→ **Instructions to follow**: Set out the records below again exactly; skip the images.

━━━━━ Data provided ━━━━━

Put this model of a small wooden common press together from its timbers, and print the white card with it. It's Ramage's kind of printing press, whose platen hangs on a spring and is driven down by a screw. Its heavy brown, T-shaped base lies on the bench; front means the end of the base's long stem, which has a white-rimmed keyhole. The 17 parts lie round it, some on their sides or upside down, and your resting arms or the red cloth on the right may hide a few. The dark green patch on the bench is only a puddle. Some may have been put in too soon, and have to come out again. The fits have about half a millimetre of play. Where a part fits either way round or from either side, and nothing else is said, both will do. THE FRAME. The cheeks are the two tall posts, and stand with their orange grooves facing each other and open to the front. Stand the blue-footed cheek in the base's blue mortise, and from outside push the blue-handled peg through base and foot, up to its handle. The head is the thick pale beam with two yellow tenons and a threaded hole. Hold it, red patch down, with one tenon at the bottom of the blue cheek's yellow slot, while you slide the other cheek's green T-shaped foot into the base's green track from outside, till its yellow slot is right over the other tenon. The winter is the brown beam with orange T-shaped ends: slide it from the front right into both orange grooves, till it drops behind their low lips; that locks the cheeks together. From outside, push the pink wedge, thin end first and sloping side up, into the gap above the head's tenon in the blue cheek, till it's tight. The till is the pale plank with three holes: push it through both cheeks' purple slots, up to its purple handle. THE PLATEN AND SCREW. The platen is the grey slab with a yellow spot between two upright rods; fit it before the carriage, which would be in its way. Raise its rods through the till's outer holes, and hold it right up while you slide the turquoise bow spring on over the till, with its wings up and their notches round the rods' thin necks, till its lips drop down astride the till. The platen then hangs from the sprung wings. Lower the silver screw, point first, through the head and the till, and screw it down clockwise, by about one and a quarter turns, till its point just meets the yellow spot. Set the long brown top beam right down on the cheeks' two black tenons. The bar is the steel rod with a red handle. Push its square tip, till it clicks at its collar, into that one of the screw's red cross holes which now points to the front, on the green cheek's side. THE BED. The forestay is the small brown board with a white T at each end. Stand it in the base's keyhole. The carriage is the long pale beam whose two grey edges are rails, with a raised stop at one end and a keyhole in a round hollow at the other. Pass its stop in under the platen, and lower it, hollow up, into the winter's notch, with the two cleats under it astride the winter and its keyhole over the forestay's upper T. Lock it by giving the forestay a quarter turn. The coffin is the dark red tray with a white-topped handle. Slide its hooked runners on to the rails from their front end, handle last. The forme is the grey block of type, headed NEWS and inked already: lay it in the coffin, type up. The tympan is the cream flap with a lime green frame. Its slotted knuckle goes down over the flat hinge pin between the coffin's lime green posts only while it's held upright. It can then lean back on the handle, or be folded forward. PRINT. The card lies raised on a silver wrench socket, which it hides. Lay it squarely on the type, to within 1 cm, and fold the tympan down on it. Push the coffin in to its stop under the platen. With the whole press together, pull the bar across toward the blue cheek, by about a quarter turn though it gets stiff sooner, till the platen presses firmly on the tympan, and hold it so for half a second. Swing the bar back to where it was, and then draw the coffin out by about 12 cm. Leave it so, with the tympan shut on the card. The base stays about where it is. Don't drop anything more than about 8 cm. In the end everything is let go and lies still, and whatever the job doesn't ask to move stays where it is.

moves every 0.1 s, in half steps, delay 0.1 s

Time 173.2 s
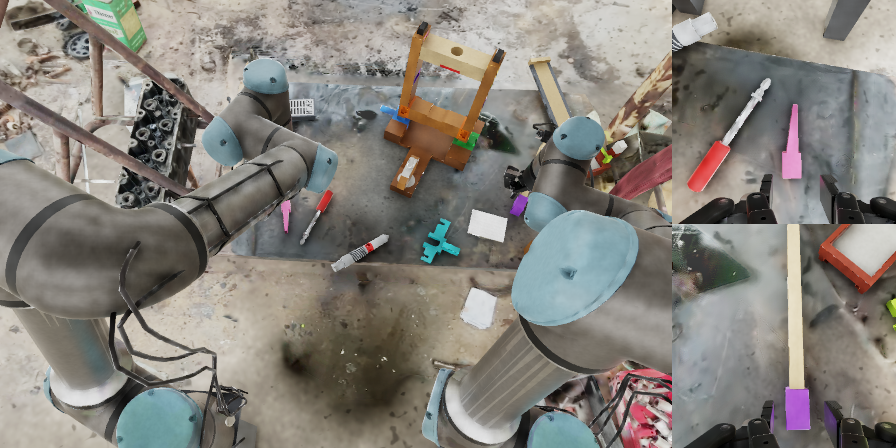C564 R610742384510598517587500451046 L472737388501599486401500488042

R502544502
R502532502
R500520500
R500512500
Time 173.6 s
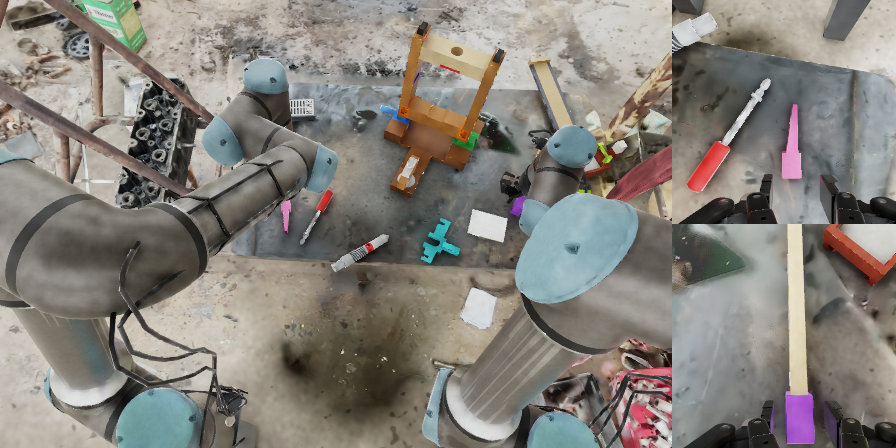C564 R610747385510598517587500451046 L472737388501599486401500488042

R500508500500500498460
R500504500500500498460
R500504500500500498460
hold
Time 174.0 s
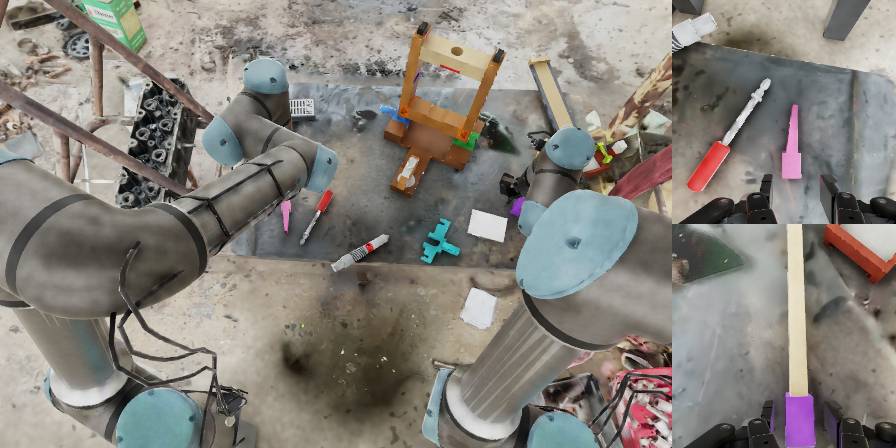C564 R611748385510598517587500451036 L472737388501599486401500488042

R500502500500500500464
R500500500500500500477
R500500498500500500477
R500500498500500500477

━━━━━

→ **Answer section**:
Put this model of a small wooden common press together from its timbers, and print the white card with it. It's Ramage's kind of printing press, whose platen hangs on a spring and is driven down by a screw. Its heavy brown, T-shaped base lies on the bench; front means the end of the base's long stem, which has a white-rimmed keyhole. The 17 parts lie round it, some on their sides or upside down, and your resting arms or the red cloth on the right may hide a few. The dark green patch on the bench is only a puddle. Some may have been put in too soon, and have to come out again. The fits have about half a millimetre of play. Where a part fits either way round or from either side, and nothing else is said, both will do. THE FRAME. The cheeks are the two tall posts, and stand with their orange grooves facing each other and open to the front. Stand the blue-footed cheek in the base's blue mortise, and from outside push the blue-handled peg through base and foot, up to its handle. The head is the thick pale beam with two yellow tenons and a threaded hole. Hold it, red patch down, with one tenon at the bottom of the blue cheek's yellow slot, while you slide the other cheek's green T-shaped foot into the base's green track from outside, till its yellow slot is right over the other tenon. The winter is the brown beam with orange T-shaped ends: slide it from the front right into both orange grooves, till it drops behind their low lips; that locks the cheeks together. From outside, push the pink wedge, thin end first and sloping side up, into the gap above the head's tenon in the blue cheek, till it's tight. The till is the pale plank with three holes: push it through both cheeks' purple slots, up to its purple handle. THE PLATEN AND SCREW. The platen is the grey slab with a yellow spot between two upright rods; fit it before the carriage, which would be in its way. Raise its rods through the till's outer holes, and hold it right up while you slide the turquoise bow spring on over the till, with its wings up and their notches round the rods' thin necks, till its lips drop down astride the till. The platen then hangs from the sprung wings. Lower the silver screw, point first, through the head and the till, and screw it down clockwise, by about one and a quarter turns, till its point just meets the yellow spot. Set the long brown top beam right down on the cheeks' two black tenons. The bar is the steel rod with a red handle. Push its square tip, till it clicks at its collar, into that one of the screw's red cross holes which now points to the front, on the green cheek's side. THE BED. The forestay is the small brown board with a white T at each end. Stand it in the base's keyhole. The carriage is the long pale beam whose two grey edges are rails, with a raised stop at one end and a keyhole in a round hollow at the other. Pass its stop in under the platen, and lower it, hollow up, into the winter's notch, with the two cleats under it astride the winter and its keyhole over the forestay's upper T. Lock it by giving the forestay a quarter turn. The coffin is the dark red tray with a white-topped handle. Slide its hooked runners on to the rails from their front end, handle last. The forme is the grey block of type, headed NEWS and inked already: lay it in the coffin, type up. The tympan is the cream flap with a lime green frame. Its slotted knuckle goes down over the flat hinge pin between the coffin's lime green posts only while it's held upright. It can then lean back on the handle, or be folded forward. PRINT. The card lies raised on a silver wrench socket, which it hides. Lay it squarely on the type, to within 1 cm, and fold the tympan down on it. Push the coffin in to its stop under the platen. With the whole press together, pull the bar across toward the blue cheek, by about a quarter turn though it gets stiff sooner, till the platen presses firmly on the tympan, and hold it so for half a second. Swing the bar back to where it was, and then draw the coffin out by about 12 cm. Leave it so, with the tympan shut on the card. The base stays about where it is. Don't drop anything more than about 8 cm. In the end everything is let go and lies still, and whatever the job doesn't ask to move stays where it is.

moves every 0.1 s, in half steps, delay 0.1 s

Time 173.2 s
C564 R610742384510598517587500451046 L472737388501599486401500488042

R502544502
R502532502
R500520500
R500512500
Time 173.6 s
C564 R610747385510598517587500451046 L472737388501599486401500488042

R500508500500500498460
R500504500500500498460
R500504500500500498460
hold
Time 174.0 s
C564 R611748385510598517587500451036 L472737388501599486401500488042

R500502500500500500464
R500500500500500500477
R500500498500500500477
R500500498500500500477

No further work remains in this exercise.